Юрий Жуковский об “Одесском пароходе”

Ну шо, Сергей Урсуляк таки решил, шо он понимает за Одессу, шо её можно нарисовать картонной под московским Сити, шобы подчеркнуть контраст между размашистой империей и каким-то городом, живущим в голове у Жванецкого. Конечно, генеральный продюсер – Антон Златопольский, а заказчик – канал «Россия», которому нужно было дать умеренной и аккуратной вольницы, но с прививанием любви к совку. И тогда можно всё. И нижегородско-подмосковный акцент Мадянова, и тщательное проговаривание эталонно русских фраз актёрами, и роль для ватника Добронравова, и пошло, почти издевательски вставленная песня «Як тебе не любити, Києве мій», и советский хор с советской песней встык с «Сигизмундом Лазаревичем и сестрой его из Кишинёва». Есть картонная Одесса на фоне Москва-Сити, и есть какой-то закадровый Киев, со своими цветущими каштанами, как некая тень, не имеющая отношения к Одессе. Если есть лубочный Бабель, почему не может быть лубочного Жванецкого с хищным писательским взором в финале?

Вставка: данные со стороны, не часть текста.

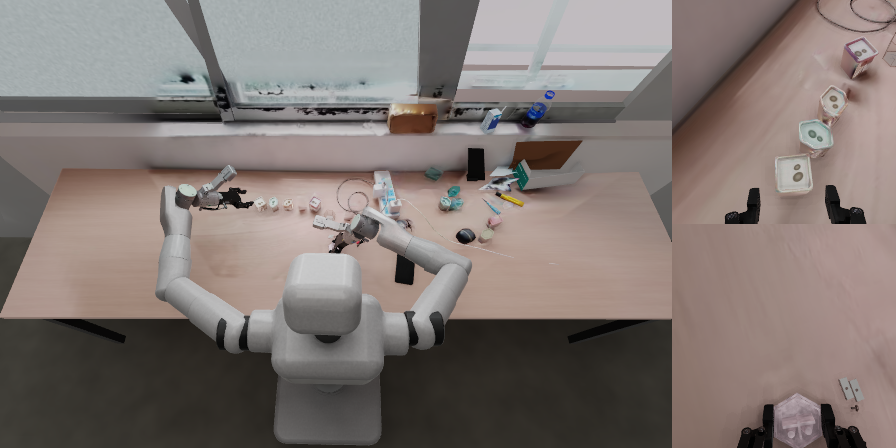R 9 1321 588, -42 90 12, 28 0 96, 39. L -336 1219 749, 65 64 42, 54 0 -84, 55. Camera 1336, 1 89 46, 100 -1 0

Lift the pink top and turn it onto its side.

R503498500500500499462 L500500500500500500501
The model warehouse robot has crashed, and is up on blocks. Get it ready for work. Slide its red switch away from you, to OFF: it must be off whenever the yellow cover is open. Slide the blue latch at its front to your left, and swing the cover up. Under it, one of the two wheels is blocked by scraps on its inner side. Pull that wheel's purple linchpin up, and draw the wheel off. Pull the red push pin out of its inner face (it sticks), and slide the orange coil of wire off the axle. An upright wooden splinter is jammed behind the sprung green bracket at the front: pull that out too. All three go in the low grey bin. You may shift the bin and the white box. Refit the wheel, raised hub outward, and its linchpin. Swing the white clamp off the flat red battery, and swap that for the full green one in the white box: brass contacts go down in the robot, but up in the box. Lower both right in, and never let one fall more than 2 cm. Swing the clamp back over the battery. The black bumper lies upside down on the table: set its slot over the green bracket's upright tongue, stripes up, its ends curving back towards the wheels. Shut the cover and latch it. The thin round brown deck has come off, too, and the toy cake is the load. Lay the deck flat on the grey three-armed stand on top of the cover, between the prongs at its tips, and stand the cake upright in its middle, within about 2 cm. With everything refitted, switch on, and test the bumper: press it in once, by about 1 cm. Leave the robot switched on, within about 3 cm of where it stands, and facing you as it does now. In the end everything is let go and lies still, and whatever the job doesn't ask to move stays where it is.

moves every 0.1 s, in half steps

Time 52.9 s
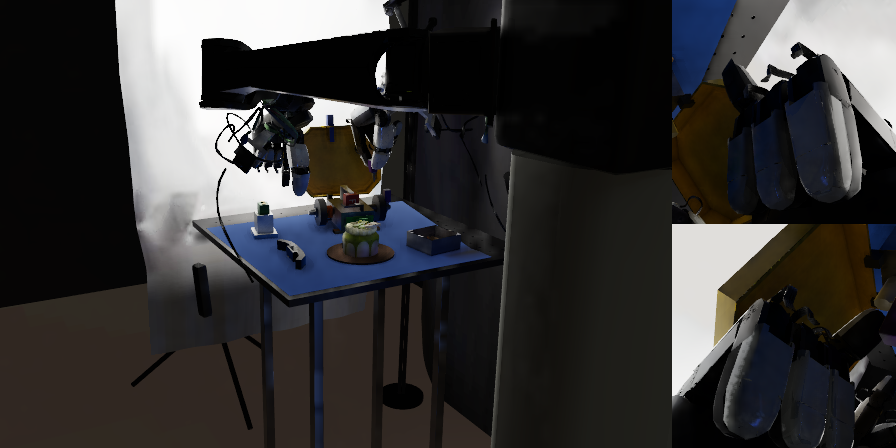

Дал ярости кузбасский Машков, похлопала татарскими очами Хаматова, дал традиционной скуки Маковецкий, была пара монологов с аутентичным одесским говором, на фоне тщательного подчёркивания русскости произношения. Лубочный Ефремов, декоративный Пореченков, стрелявший в Донбассе по мишеням, Мадянов – как комиссар, приехавший из Поволжья руководить одесским заводом, прямо с поста мэра из «Левиафана», всё в той же начальственной застывшей роли…

И настойчивый буквализм режиссуры – как у Парфёнова в «Намедни» или Бортко в «Мастере и Маргарите». Тщательная школярская иллюстрация текста, тщательная заученность текста актёрами, как на утреннике с валящимся с неба неожиданным хором, строго исполняющим задачу Златопольского – показать, что в совке было хорошо, несмотря на Жванецкого.

Всё исполнено в точности – не было бабелевской Одессы, не было Одессы Жванецкого, была только Одесса с лестницей Эйзенштейна – явления южной еврейской культуры.

В СССР было хорошо – говорит вам канал «Россия» и примкнувшие к нему товарищи Добронравов, Пореченков и Машков. Да, была лирическая грусть Жванецкого, да, были его гениальные прозрения, обнажающие ужас советского бытия, но хорошо же было, хорошо, всем хорошо, и не нужно никаких намеренных акцентов и глубинного кинематографического роста глубинного одесского юмора. Спародировал вам кировчанин Трибунцев черноморского соловья Ободзинского – вот и славно. Над собой смеёмся, но было хорошо.

А чего вы ещё ждали от канала «Россия», Антона Златопольского и госзаказа нынешней России? Месседж очевиден – Одессу можно снять везде – в Москве, Севастополе, на Камчатке. Она – часть Советского Союза, южная, эксцентричная часть, с пророссийскими настроениями.

А Жванецкий – печальный старик, мудро осмысливающий компромиссы, у него на носу грусть, в душе – лирика и весна. Нет критики и драматизма, есть ностальгия. Семачки были крупнее, раки – сложнее, выбор между «по три» и «по пять» – трагичнее. Но было хорошо.

«А как сейчас хорошо!» – говорит нам канал «Россия». Среди буйства русской культуры, среди разгула скопления звёзд, среди башен Сити, сметающих картонную Одессу. Мы вам «6 кадров» про Одессу налепим, как пирожков, со звёздной начинкой.

И какого вы хотели осмысления? Жванецкий – живой классик, и осмысливать его нужно аккуратно, умеренно и буквально, с натуральной грязной морковкой, делающей из мальчика идиота.

«Одесский пароход» – пародия на «философский пароход», с высланными трагиками. В Одессе жили и живут весёлые советские люди, любящие советские песни и не любящие «знову цвітуть каштани, хвиля дніпровьска б’є», потому что в городе нет Днепра, а есть море с белым ностальгически кричащим пароходом, с Поповым, Скабеевой, Киселёвым и Соловьёвым на борту канального глубокомысленного парохода – рейтинговой федеральной посудины.

А то, что режиссёру и актёрам не удалось передать ни ностальгии, ни юмора, ни лирики, ни трагизма, вряд ли волнует продюсеров, – в этом и заключалась задача, с ностальгией малость не задалось, но может именно это и даст цифры – кто знает.

В финале Жванецкий тяжело покидает картонный условный одесский двор, унося в потёртом портфеле тексты, не давшиеся режиссуре и актёрству, унося свою одесскую тайну за пределы телевизионного бытия.

Если у тебя было два яблока, а второе – украли, порезали, выбросили и растоптали, – что-то у тебя осталось?